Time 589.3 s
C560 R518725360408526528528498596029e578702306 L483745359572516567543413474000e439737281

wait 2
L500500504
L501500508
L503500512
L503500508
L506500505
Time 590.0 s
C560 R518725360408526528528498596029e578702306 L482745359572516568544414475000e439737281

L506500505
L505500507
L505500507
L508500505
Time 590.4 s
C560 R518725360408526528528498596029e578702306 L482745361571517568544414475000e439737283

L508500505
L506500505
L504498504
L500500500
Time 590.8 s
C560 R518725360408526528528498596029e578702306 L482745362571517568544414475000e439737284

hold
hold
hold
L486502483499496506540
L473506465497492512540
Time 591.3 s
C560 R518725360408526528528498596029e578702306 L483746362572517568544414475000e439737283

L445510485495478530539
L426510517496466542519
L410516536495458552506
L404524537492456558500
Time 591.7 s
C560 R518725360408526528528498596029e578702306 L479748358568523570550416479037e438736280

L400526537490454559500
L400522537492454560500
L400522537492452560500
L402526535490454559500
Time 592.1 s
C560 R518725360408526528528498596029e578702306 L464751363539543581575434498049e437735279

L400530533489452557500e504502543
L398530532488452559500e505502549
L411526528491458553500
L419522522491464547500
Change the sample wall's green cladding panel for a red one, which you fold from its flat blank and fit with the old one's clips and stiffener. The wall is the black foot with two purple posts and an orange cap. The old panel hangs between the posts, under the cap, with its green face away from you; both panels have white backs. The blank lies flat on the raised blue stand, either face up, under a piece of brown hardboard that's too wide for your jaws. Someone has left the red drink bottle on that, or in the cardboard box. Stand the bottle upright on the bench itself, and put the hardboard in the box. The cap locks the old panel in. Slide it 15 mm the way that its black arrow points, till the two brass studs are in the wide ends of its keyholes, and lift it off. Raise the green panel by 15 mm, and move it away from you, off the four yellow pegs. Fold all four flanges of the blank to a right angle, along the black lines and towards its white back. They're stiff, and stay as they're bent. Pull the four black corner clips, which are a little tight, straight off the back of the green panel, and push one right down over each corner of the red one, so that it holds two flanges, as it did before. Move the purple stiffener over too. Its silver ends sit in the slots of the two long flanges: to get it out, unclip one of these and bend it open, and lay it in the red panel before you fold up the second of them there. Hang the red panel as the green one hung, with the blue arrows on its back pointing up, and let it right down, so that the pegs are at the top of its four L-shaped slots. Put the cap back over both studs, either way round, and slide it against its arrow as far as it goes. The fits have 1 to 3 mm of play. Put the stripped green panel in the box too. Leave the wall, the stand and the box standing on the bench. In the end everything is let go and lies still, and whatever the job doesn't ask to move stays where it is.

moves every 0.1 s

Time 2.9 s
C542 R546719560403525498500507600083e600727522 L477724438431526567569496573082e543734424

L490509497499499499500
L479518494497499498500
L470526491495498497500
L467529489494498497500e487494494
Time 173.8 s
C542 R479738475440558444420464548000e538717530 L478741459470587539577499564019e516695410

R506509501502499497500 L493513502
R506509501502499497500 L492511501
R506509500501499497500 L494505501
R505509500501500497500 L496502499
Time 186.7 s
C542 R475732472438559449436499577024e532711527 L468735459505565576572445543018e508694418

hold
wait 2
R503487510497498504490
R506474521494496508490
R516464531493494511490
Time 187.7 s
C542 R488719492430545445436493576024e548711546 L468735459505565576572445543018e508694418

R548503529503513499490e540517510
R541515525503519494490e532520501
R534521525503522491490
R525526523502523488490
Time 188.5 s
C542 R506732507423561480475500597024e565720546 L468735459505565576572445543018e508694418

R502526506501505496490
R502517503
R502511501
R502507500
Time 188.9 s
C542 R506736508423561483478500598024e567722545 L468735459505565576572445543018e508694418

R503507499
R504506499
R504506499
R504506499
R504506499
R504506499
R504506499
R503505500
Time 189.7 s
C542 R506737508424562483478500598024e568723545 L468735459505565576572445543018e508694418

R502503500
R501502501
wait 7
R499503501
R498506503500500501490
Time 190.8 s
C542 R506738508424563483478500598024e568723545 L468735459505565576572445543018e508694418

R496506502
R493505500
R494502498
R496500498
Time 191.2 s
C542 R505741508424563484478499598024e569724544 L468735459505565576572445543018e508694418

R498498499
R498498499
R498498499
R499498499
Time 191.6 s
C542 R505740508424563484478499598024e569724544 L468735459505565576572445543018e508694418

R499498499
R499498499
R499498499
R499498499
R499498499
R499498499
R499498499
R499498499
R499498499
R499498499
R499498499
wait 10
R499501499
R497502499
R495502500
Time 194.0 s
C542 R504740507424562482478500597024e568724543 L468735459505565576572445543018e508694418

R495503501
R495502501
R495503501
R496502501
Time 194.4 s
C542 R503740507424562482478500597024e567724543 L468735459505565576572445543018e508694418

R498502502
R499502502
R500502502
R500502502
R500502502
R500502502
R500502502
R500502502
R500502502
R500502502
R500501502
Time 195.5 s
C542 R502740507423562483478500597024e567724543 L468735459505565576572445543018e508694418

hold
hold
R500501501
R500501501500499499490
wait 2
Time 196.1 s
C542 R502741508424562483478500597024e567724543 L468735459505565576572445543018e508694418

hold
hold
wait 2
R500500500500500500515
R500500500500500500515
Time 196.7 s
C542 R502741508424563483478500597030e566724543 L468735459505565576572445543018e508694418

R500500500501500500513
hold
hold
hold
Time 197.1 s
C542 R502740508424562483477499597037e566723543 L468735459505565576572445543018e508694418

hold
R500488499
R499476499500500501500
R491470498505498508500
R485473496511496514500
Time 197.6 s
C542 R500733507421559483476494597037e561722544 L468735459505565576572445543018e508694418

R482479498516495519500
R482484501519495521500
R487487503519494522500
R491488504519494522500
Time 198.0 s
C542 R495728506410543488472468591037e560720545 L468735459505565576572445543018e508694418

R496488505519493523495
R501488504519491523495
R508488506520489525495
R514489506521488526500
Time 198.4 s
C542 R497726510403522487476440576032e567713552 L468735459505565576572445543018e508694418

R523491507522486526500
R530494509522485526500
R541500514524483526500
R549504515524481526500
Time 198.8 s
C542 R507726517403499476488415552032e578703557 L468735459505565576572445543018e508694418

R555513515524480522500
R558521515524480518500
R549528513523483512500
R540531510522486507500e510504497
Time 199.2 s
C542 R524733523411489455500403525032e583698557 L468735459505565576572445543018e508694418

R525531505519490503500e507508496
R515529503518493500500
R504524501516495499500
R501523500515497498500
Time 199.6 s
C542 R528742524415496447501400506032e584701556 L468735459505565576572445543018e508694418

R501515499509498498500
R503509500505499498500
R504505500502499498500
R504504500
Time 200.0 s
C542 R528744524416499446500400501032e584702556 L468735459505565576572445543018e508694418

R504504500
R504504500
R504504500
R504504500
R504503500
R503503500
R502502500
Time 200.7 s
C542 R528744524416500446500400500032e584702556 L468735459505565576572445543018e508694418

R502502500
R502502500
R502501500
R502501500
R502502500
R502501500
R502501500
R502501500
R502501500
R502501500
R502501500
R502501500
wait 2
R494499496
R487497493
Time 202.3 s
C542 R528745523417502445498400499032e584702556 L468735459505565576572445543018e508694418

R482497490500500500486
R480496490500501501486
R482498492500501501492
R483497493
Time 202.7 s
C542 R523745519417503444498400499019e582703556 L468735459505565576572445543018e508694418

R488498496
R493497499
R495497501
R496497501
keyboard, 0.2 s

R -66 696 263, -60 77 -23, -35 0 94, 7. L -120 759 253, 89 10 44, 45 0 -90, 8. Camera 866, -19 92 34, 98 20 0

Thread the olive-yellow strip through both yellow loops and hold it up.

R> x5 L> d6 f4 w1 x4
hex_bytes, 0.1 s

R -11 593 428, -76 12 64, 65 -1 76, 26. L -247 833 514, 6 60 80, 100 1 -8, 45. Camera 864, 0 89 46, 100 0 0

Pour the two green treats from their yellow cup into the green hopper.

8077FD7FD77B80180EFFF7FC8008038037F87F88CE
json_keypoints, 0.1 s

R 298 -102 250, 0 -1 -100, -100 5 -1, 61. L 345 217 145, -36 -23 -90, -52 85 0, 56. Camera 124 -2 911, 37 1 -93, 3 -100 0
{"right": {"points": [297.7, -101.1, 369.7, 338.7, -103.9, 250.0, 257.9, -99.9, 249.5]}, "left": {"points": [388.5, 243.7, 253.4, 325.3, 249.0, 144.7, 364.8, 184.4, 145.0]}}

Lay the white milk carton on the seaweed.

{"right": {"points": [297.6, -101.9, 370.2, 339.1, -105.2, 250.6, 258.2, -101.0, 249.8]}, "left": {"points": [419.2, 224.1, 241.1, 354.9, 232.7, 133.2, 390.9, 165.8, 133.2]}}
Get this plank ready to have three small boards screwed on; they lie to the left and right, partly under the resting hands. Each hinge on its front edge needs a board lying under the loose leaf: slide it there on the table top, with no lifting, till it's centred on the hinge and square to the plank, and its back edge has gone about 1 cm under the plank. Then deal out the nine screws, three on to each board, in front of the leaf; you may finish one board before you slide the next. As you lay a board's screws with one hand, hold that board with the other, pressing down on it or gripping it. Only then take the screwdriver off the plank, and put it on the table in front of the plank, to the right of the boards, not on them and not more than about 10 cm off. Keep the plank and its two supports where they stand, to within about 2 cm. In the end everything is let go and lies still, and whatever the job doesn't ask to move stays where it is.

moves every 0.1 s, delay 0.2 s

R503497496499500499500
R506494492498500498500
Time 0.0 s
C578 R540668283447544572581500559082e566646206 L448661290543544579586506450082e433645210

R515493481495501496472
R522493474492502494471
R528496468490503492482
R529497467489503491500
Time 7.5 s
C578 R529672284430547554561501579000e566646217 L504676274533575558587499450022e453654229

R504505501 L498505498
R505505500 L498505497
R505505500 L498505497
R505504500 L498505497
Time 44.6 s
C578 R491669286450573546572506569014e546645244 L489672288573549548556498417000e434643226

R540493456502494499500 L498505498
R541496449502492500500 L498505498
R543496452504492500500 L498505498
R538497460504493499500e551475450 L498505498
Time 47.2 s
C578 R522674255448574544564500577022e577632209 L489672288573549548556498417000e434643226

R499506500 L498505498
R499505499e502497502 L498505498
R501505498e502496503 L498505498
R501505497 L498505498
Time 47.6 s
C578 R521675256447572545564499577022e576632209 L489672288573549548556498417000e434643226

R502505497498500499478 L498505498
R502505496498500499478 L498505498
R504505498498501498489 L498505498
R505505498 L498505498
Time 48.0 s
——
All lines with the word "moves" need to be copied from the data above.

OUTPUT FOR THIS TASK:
moves every 0.1 s
moves every 0.1 s, delay 0.2 s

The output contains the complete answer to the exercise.